Là, Henri Coton-Alvart animait des rencontres où la teneur de ses exposés devint rapidement si métaphysique et ardue que la comtesse Prozor put écrire en 1927à Rose Celli, compagne du peintre Elmiro Celli (elle publia en 1930 un roman à clef, Comme l'eau, qui raconte un épisode de la vie d'Henri Coton-Alvart) : " Alvart voulait venir faire un cours, mais j'ai compris que ce nouvel enseignement serait une fatigue bien au-dessus de mes forces car l'occultisme alchimiste d'Alvart demande beaucoup d'explication pour être assimilé par de simples mortels. » Et encore : " ...sa science est merveilleuse et plus profonde que par le passé. » Toujours cette même année, la comtesse Prozor écrit de nouveau à Rose Celli qu'elle a noté une nouvelle lumière chez Henri Coton-Alvart " qui doit le conduire à réaliser une œuvre spirituelle, un œuf couvé pendant 18 mois." Elle ne se trompait guère.

Les Prozor connaissaient très bien Milosz ; leur fille Greta monta en 1927 sa pièce Don Miguel de Manara.Outre ses connaissances en Alchimie, Henri Coton-Alvart se révéla un grand maître de l'astrologie dont il précisa les rapports avec l'Alchimie. Il fit partie de la Société Astrologique de France, qui eut parmi ses membres, le Dr. Allendy (sa thèse de médecine portait le titre Médecine et Alchimie), l'astrologue Antarès, le Colonel Maillaud, A. Volguine, G.-L. Brahy, ainsi que le Dr. Emerit, ami intime d'Henri Coton qui écrivit de nombreux livres sur le sujet et partagea avec lui son intérêt pour la science hermétique. Beaucoup d'astrologues réputés, comme José Gifreda, André Barbault, Michel de Socoa et d'autres citent souvent Henri Coton-Alvart dans leurs ouvrages.
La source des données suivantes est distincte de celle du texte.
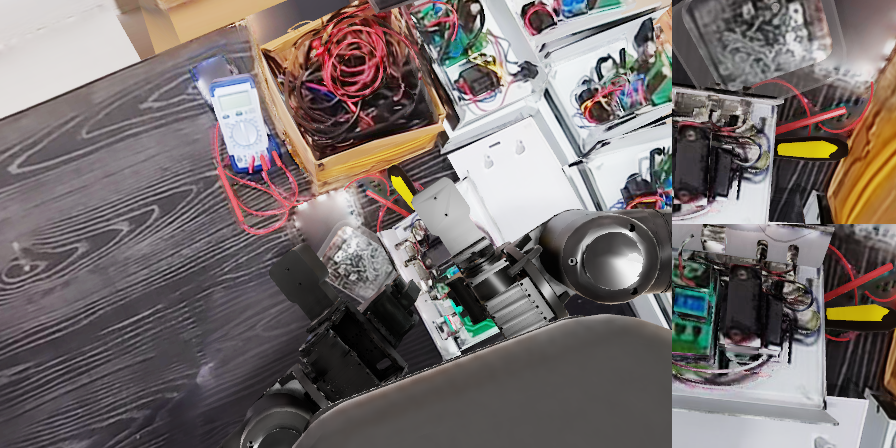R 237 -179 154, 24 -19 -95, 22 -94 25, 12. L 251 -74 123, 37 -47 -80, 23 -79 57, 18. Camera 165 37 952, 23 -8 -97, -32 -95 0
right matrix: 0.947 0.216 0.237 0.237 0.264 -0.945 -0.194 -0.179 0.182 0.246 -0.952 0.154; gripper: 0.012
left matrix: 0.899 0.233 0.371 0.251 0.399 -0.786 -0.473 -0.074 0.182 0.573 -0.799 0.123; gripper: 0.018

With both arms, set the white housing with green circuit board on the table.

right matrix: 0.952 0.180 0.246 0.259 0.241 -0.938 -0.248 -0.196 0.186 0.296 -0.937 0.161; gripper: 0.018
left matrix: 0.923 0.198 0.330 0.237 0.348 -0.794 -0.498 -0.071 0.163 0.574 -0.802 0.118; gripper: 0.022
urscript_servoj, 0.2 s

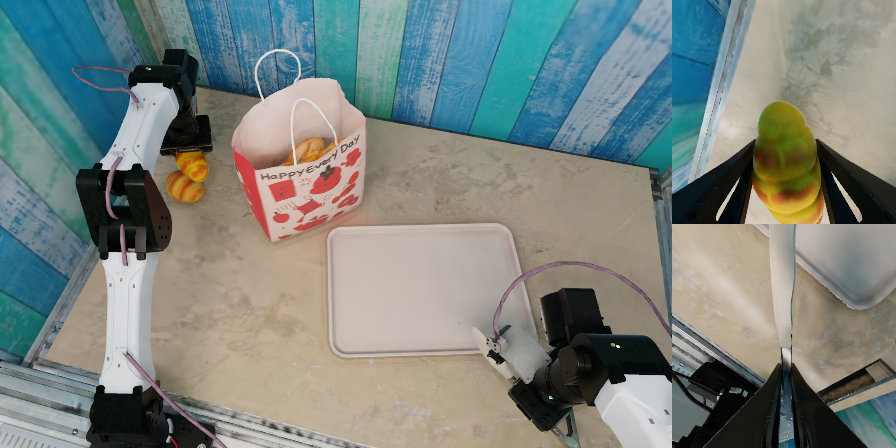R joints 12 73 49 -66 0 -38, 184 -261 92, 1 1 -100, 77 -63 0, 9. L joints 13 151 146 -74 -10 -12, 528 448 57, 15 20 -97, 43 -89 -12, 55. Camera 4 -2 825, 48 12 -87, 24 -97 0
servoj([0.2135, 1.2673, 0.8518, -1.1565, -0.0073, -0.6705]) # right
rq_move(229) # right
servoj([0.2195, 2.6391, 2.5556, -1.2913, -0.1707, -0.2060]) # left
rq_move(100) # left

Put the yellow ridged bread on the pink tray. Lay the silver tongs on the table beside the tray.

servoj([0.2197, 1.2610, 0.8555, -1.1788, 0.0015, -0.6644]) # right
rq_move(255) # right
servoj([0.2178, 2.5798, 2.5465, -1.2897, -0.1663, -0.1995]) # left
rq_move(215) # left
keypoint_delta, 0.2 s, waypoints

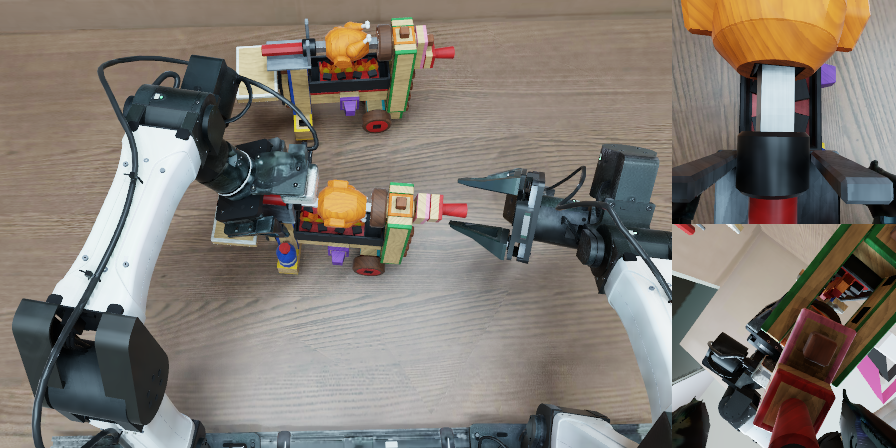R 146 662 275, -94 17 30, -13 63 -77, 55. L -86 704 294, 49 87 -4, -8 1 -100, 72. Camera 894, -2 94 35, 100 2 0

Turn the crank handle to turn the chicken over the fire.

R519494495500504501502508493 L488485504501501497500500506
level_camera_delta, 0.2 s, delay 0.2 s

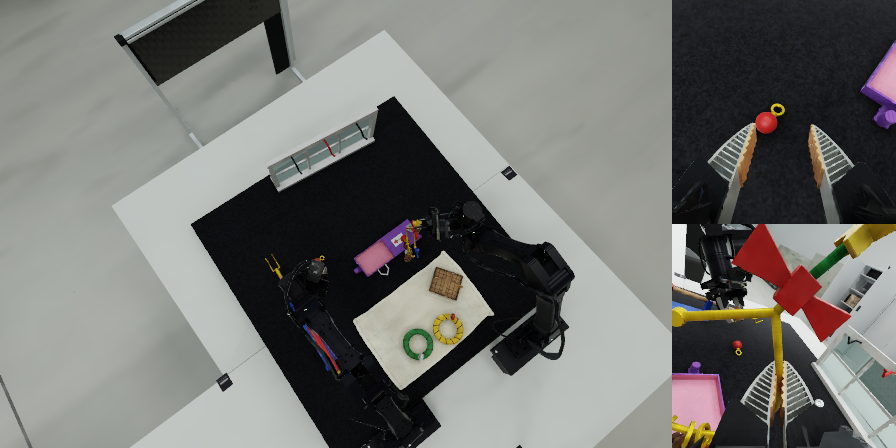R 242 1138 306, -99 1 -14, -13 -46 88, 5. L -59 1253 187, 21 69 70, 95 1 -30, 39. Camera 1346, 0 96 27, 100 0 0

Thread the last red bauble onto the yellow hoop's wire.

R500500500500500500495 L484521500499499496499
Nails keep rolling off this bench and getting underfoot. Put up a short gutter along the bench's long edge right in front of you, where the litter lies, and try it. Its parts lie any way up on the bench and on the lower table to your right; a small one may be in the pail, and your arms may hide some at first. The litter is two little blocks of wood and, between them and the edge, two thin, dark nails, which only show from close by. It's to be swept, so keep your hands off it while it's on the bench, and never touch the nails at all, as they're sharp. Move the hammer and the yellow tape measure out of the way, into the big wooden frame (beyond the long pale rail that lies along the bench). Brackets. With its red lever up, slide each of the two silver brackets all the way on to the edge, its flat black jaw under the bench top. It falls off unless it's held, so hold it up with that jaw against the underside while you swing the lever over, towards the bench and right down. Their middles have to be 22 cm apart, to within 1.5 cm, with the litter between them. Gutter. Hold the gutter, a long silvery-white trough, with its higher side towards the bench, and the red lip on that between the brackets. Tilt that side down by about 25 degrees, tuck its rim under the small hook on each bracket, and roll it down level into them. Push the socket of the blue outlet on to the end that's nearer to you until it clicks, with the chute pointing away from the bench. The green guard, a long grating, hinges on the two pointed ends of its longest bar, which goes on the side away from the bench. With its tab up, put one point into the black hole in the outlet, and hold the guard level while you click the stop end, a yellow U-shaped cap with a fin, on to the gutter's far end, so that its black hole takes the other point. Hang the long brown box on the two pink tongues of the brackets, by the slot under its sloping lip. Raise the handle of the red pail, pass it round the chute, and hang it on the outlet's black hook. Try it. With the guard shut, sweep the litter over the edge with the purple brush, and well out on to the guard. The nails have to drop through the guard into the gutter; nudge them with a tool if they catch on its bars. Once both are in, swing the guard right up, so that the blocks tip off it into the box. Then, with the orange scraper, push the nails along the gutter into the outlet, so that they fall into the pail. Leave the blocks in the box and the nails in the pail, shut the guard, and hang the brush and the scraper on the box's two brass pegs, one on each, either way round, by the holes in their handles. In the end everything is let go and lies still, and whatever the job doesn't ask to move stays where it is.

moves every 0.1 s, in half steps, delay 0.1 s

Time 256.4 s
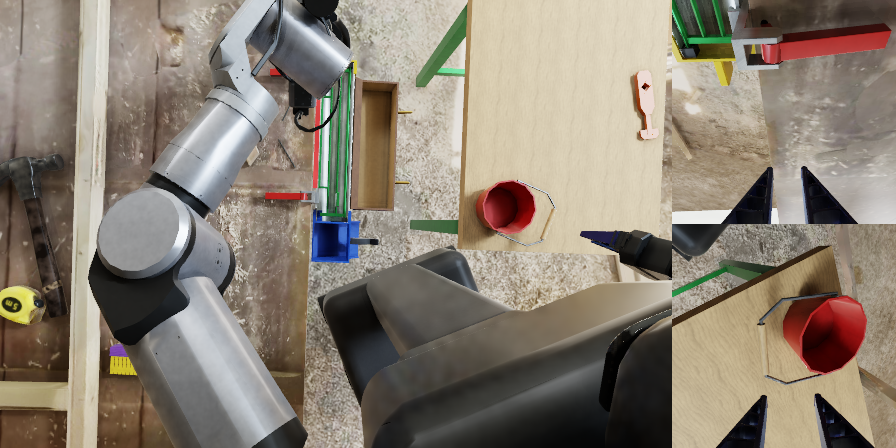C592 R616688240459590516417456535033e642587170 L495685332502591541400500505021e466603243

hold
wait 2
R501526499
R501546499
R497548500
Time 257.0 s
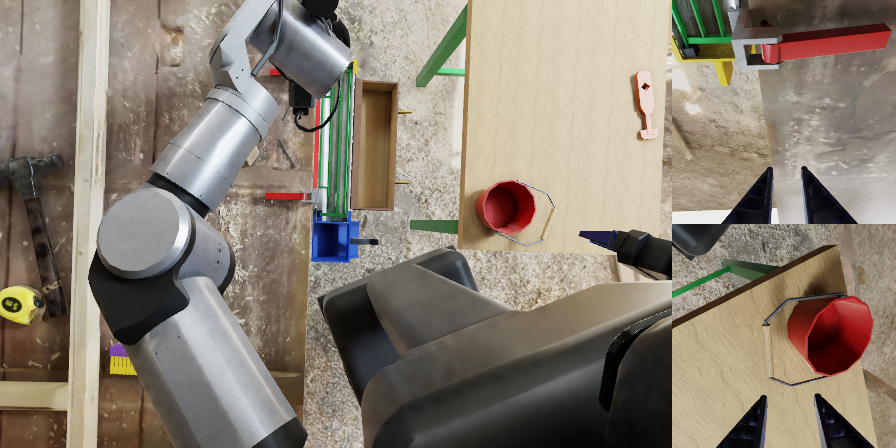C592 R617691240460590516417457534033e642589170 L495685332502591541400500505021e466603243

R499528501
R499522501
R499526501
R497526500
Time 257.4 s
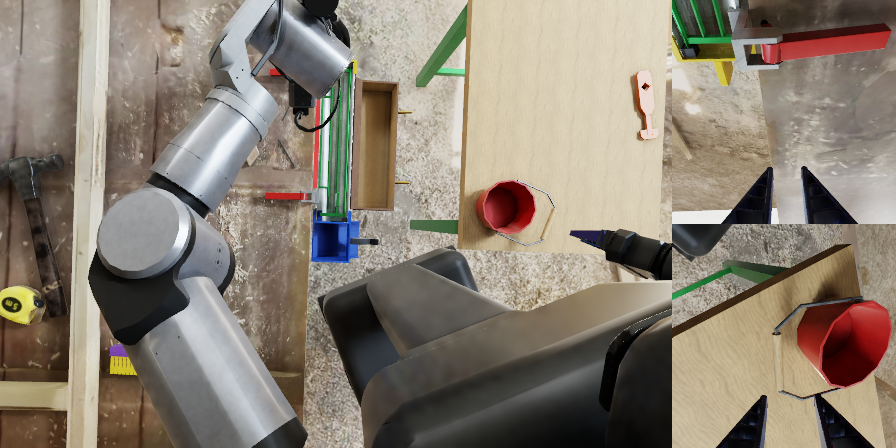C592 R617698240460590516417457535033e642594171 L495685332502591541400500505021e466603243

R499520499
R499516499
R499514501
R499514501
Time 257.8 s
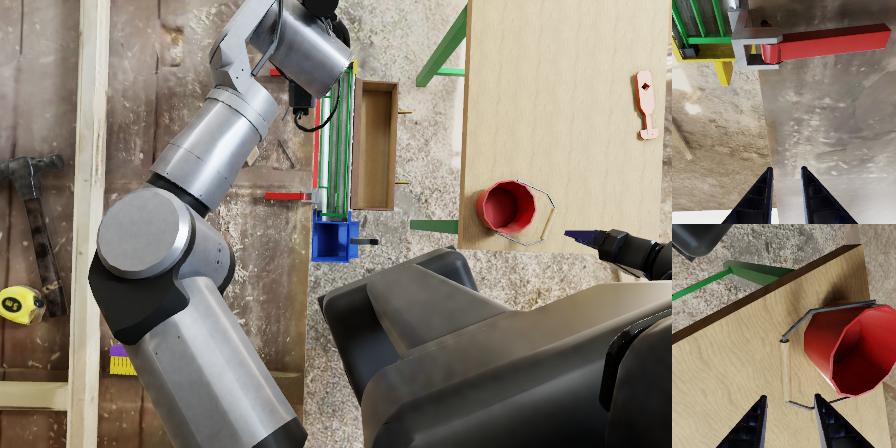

On voit combien il a marqué son époque.Il existe un bon nombre d'articles signés Henri Coton-Alvart ou xxx : notamment dans le Bulletin de la Société Astrologique de France ; parmi eux, notons La doctrine des crises et des jours critiques et un remarquable exposé où se " trouve envisagée une théorie sur l'origine cosmique de la matière terrestre inorganique et évoquée la même origine pour la matière vivante », et ce en 1935 !
Henri Coton-Alvart n'a jamais publié d'ouvrage de son vivant, mais il a laissé quelques articles et des écrits personnels, dont certains sous le titre que portait son étude préférée : "Les deux Lumières". La préface en a été confiée à Henri La Croix-Haute qui, plus encore que son disciple, fut son ami.